The country around our headquarters, Wanaka, is stunningly scenic, rivaling the best of Alaska and British Columbia. Alas, gravity is the same, too. John drove us high when he could, then we trudged, climbed, slipped and climbed some more. During the mid-day lulls, we enjoyed coffee shops and quaint restaurants (Florence’s Cafe our favorite—two desserts, please) and historic sites such as the Cardrona Hotel, 19th century gold rush towns and scenic road trips. We got educated at the deer museum and laughed at the monument to Shrek, the champion wool-producing sheep sheared on an iceberg. We scratched our heads at the Bra Fence and its unique genesis after a millennial party. (Scurr can tell you all about it. He was there!) We could have tried fishing, rafting and scenic flights to glaciers, but we saved all that for after the hunt.

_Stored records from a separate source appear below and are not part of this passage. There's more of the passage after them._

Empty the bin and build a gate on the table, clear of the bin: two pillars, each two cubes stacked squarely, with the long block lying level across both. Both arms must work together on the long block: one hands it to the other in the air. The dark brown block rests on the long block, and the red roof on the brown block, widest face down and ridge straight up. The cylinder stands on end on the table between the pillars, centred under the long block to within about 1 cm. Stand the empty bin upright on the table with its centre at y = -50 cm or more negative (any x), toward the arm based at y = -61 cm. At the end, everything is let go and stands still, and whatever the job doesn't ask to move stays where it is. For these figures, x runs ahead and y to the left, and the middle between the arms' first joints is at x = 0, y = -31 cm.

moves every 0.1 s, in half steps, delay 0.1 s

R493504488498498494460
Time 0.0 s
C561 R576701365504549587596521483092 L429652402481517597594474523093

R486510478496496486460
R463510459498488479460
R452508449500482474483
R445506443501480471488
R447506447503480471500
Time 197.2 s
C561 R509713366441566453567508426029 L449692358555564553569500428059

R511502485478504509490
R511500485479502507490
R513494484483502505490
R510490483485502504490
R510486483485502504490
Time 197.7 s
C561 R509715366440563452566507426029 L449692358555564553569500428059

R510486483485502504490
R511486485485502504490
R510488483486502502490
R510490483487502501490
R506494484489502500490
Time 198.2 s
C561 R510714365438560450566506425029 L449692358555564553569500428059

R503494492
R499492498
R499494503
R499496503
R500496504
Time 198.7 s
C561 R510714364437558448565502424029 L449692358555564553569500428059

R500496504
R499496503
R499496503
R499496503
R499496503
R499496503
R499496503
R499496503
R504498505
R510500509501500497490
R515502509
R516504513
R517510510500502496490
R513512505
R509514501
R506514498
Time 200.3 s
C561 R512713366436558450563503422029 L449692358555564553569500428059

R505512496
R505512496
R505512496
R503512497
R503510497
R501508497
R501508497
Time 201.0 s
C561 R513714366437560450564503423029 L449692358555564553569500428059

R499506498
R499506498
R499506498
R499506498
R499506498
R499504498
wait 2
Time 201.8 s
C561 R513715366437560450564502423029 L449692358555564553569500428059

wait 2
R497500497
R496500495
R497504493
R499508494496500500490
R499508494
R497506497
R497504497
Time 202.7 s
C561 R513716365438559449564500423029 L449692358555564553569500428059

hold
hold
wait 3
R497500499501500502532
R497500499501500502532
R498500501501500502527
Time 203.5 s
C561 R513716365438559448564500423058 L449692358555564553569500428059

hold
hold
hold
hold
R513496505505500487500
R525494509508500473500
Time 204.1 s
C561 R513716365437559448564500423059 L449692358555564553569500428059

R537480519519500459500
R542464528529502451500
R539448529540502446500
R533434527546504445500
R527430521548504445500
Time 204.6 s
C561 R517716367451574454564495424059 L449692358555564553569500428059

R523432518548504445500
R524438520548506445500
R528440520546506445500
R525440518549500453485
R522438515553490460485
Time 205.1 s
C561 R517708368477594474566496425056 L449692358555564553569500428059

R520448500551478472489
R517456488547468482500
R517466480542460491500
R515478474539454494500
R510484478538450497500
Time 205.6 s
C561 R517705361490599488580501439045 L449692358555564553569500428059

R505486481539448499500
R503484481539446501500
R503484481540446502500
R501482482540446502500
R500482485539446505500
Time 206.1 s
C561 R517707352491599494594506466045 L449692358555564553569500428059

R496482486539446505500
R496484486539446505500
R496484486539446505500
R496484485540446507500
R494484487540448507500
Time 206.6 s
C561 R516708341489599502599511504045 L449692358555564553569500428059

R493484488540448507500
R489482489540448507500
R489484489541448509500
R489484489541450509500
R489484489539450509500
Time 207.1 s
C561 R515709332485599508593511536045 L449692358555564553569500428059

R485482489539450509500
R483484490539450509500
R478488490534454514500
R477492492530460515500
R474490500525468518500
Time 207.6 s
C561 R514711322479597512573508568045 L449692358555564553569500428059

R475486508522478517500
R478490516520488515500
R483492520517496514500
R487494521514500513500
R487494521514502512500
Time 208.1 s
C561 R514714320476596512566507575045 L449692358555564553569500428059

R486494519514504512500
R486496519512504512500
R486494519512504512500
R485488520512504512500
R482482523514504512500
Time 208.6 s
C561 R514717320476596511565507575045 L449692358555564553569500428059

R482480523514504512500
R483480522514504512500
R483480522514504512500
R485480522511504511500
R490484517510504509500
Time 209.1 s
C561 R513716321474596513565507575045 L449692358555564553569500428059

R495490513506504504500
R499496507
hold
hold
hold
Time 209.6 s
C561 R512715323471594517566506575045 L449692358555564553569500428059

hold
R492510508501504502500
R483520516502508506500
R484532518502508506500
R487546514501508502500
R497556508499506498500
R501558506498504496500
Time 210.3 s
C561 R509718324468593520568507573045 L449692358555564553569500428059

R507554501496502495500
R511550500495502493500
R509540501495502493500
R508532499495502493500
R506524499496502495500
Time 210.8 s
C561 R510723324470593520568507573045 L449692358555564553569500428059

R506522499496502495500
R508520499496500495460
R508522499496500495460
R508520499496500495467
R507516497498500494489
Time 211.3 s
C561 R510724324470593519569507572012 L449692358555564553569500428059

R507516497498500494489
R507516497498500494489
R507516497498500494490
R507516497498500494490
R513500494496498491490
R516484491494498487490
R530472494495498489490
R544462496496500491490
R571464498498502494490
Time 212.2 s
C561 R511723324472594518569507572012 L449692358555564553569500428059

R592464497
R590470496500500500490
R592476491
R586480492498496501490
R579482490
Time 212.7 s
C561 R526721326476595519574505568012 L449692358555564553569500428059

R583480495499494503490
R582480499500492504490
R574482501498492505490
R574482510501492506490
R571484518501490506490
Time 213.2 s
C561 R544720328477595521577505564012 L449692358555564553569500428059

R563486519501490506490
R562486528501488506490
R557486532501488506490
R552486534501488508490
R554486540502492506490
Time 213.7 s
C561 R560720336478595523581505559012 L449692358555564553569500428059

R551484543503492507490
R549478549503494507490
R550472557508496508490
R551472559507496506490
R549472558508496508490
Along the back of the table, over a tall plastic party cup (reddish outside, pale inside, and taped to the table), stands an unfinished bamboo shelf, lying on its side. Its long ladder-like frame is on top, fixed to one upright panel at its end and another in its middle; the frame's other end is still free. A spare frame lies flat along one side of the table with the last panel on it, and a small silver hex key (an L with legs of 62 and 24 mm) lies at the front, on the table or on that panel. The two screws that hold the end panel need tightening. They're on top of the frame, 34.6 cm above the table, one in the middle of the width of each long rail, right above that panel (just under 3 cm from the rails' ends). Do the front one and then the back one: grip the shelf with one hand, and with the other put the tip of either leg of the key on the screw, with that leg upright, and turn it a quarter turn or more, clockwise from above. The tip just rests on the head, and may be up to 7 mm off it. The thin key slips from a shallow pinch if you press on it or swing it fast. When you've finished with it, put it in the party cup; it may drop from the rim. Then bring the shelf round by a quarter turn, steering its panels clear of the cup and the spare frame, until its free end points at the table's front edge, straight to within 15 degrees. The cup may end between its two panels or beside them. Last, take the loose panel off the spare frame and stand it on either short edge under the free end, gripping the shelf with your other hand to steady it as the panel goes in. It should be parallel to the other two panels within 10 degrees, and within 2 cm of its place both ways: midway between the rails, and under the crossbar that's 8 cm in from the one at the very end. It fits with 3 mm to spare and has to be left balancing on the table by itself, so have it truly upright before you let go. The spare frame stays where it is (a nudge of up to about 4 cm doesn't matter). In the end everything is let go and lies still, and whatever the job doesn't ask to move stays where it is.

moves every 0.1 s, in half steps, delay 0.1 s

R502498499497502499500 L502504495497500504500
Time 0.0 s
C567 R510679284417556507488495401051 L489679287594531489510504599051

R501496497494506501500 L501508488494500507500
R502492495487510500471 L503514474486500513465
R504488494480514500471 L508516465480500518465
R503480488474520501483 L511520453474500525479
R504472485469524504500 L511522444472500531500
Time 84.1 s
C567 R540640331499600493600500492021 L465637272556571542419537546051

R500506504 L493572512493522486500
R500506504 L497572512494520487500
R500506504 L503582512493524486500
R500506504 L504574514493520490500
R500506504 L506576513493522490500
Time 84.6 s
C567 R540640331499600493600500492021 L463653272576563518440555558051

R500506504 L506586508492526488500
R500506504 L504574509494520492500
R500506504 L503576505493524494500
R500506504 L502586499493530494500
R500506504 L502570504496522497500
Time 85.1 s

Evenings we were free to dine at local restaurants or cook and relax in our own apartment. Nice break from the usual social lodge scene.
Of course, not getting a stag was only temporary. I was dragging things out to enjoy the rut phenomena. Bulls roaring and moving, never quite exposing a vital spot. Some hiding and slipping away unseen. One broke from cover so fast that it plunged into a brushy draw between us and disappeared before I could shoot.
We were trudging back to the trucks one dusk after a day of near misses, actually beginning to wonder if we might fail. I’d stopped to photograph a manuka flower, so Ed had to rush back and hiss for me to come with the rifle. There in the gloaming stood a Goldilocks stag. Just right. But when I popped into view, it rushed up the mountain. I got on him.
Grant stage-whispered: “one hundred eighty-seven” when it stopped to look back.
I steadied the blue reticle on the shoulder, low, and broke it with the tough little .264 bullet. One and done and somewhat unhappy to be so. But tenderloins were yet to come and there was Milford Sound, Te Anau Lake, the southernmost tip of the island, Bluff oysters, seal and penguin rookeries, beaches…And John Scurr knew them all.